One of the most important diagnostic plots is the diagram of average loop length as a function of time (with decision intervals),

![image](https://github.com/user-attachments/assets/bae3d68c-50b7-4a7e-9a9e-31ea51b6c031)

This plot shows us a very clear biophysical behavior:
- The simulation initially reaches the equillibrium in G1 phase.
- In S phase the average loop length is getting smaller because of the barrier activity of replication forks. This is a result which is also expected experimentally, as it is observed that during replication there is tendency that loops are getting shorter.
- After replication, in G2/M phase, condensins come into the game and they extrude loops faster. This means during this phase we excpect a different average loop length in equillibrium.

This is a very good plot, because we can see if there is equilibrium. In the previous example, we can see that the simulation reaches the equilibrium in G2/M phase. However, during G1 phase, maybe we should make more Monte Carlo steps so as to have more ensembles in equilibrium. S phase should always be out of equillibrium, but it is important to have enough steps for this phase as well, because replication forks are considered to be much slower than LEFs. 

#### State Diagram
Here we have a different type of diagram, which combime node states and link states of ou co-evolutionary network.
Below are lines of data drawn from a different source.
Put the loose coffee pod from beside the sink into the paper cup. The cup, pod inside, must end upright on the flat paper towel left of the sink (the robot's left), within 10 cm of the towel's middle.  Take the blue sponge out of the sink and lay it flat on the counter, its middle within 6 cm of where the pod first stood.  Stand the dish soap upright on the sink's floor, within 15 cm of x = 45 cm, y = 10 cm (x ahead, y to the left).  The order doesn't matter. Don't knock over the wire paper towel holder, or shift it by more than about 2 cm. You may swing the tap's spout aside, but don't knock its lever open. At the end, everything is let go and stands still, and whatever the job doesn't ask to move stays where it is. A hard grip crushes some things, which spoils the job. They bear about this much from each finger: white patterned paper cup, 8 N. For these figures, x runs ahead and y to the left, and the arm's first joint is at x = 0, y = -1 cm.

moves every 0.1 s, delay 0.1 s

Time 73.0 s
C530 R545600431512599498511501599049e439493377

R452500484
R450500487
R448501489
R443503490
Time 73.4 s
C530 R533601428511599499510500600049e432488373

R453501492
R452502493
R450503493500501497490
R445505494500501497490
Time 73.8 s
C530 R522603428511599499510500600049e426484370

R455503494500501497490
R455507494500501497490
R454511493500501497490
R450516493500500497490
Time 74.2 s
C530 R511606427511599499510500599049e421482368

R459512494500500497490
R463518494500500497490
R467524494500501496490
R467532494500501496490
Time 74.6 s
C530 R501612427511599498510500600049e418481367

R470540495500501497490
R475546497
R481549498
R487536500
In this plot, we draw the percentage of links that connect the same node states (you can think of them as epigenetic states or compartments), and the percentage of links that connect different node states.

![image](https://github.com/user-attachments/assets/74ed5c8e-d052-4ecd-aed4-8600fb3e04a1)
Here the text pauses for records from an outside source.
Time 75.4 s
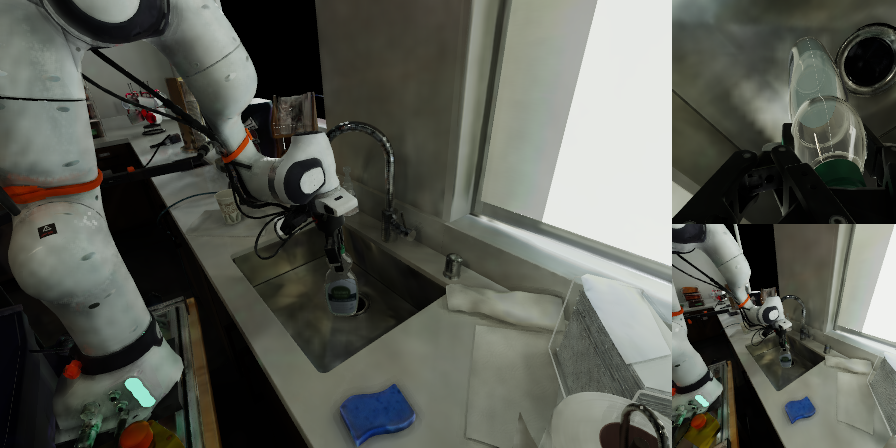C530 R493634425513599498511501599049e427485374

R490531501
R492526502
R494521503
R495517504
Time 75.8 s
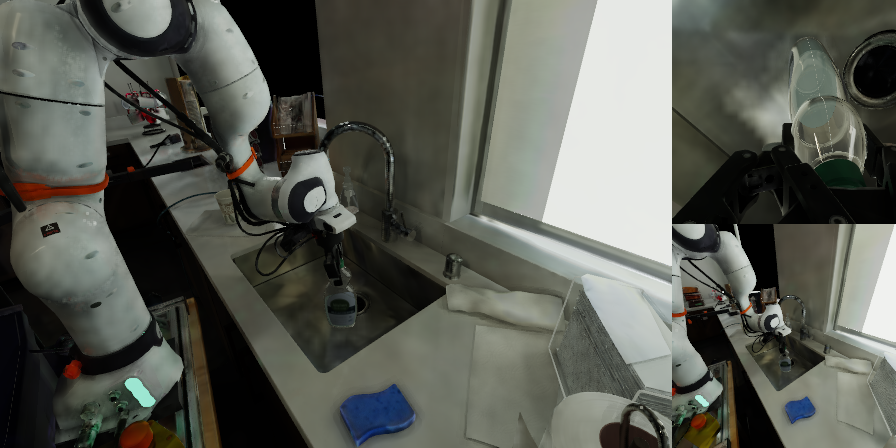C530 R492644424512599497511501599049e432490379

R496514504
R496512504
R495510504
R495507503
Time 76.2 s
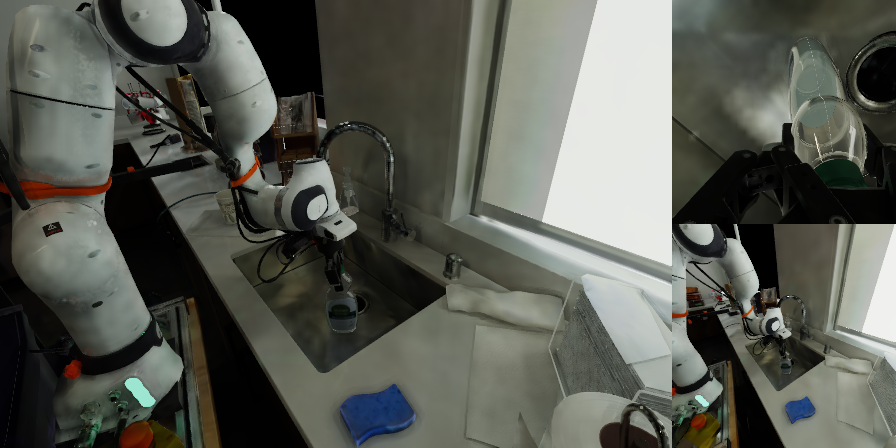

What is this diagram showing us

- There is a small increase in links with the same node state during S phase. This is good because, Peano et al. observed similar behavior experimentally.
- In G2/M phase we have sudden decrease of the links that connect the same node state. This can be because during mitosis, condensins extrude long loops and loop extrusion wins over compartmentalization. In general, this result might be different depending of the parameters of `N_lef2` (number of condensins in G2/M phase) or their folding coefficient.
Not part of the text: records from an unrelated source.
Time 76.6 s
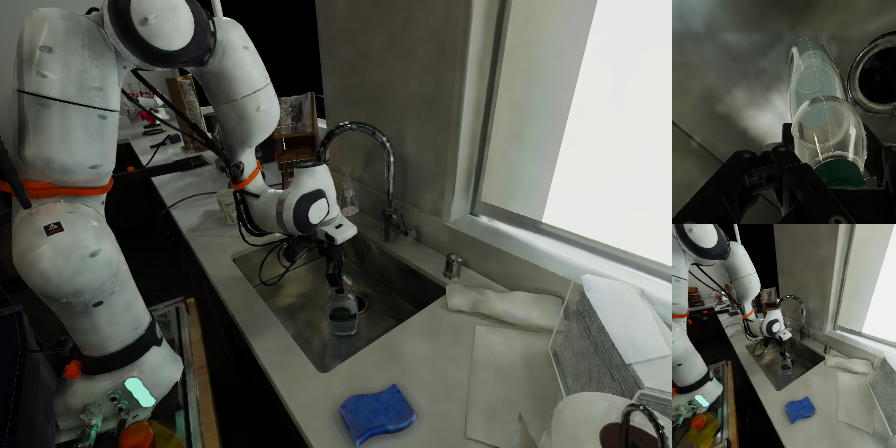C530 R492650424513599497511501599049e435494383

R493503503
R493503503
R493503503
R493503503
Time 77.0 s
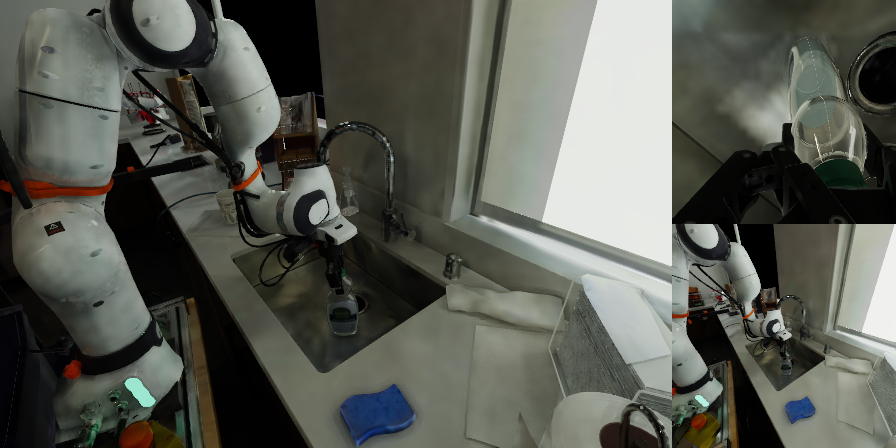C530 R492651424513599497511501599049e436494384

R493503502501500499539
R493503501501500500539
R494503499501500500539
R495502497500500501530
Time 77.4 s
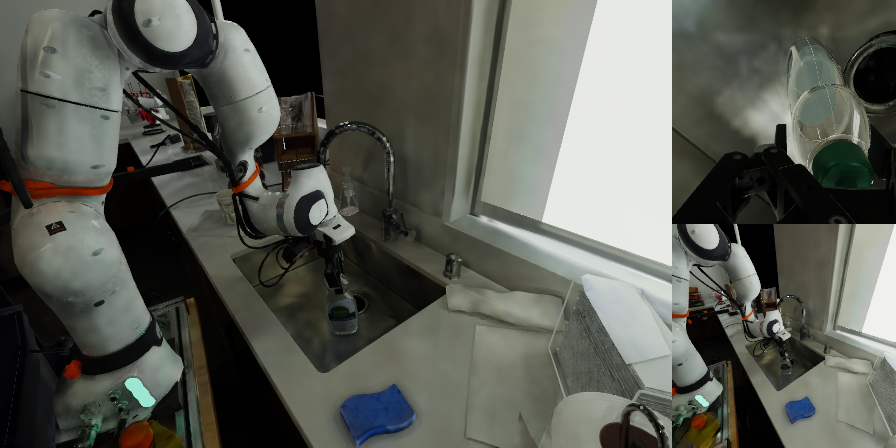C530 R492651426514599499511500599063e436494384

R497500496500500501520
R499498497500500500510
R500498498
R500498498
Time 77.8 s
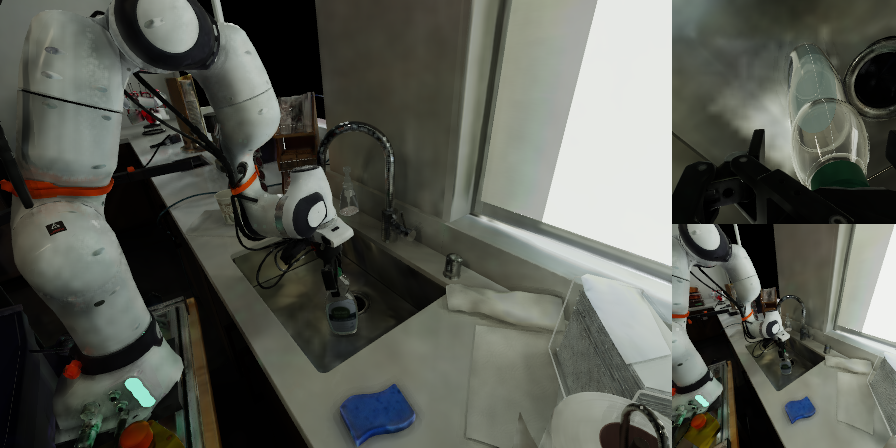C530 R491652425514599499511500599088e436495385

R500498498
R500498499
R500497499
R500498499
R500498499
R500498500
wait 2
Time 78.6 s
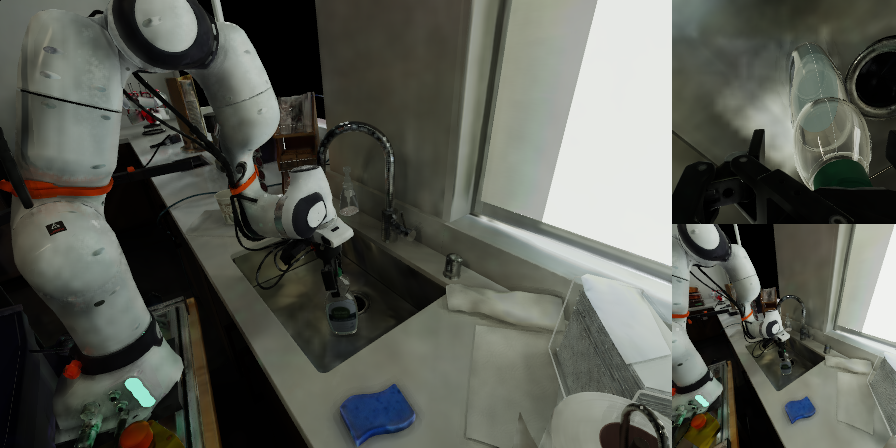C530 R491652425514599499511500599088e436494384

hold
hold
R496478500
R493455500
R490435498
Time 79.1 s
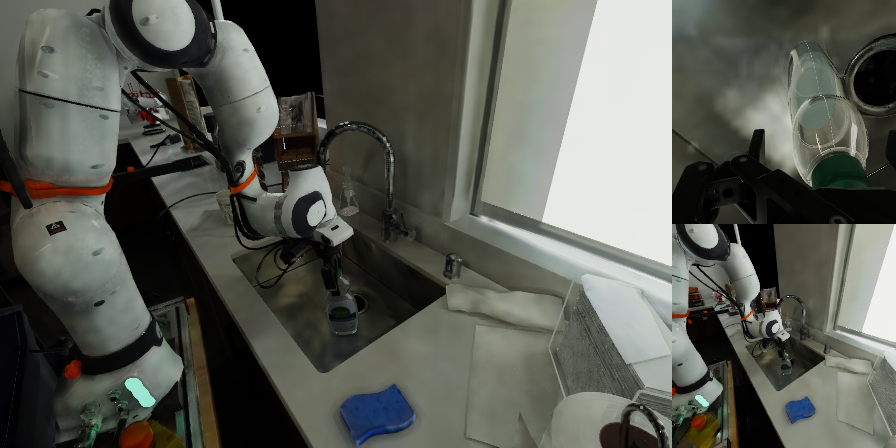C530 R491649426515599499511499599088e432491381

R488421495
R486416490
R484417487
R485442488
From this plot we can see that there is equillibrium in node states in each phase (also important).

#### Structural metrics
Previous two metrics were connected with the states of our graph, but they did not touch at all a very important aspect of modelling: the 3D structure. This is the reason why RepliSage outputs a set of sructural metrics as well. For example,

![image](https://github.com/user-attachments/assets/59279709-80b2-4916-b139-4b00df01223a)
![image](https://github.com/user-attachments/assets/9ded9dfc-e9d6-4885-9e9f-6866718f7548)
![image](https://github.com/user-attachments/assets/dc9af63a-541b-4203-b721-914eae7dd633)

These plots show us that during S phase replication forks are detaching the two replicates from each other. This effect in combination to the excluded volume causes less compacted structure. After S phase, in G2/M phase there is further compactions due to the interplay of: excluded volume, block-copolymer forces and long range condensin loops.

## Citation

Please cite the preprint of our paper in case of usage of this software

* S. Korsak et al, Chromatin as a Coevolutionary Graph: Modeling the Interplay of Replication with Chromatin Dynamics, bioRxiv, 2025-04-04
* D. J. Massey and A. Koren, “High-throughput analysis of single human cells reveals the complex nature of dna replication timing control,” Nature Communications, vol. 13, no. 1, p. 2402, 2022.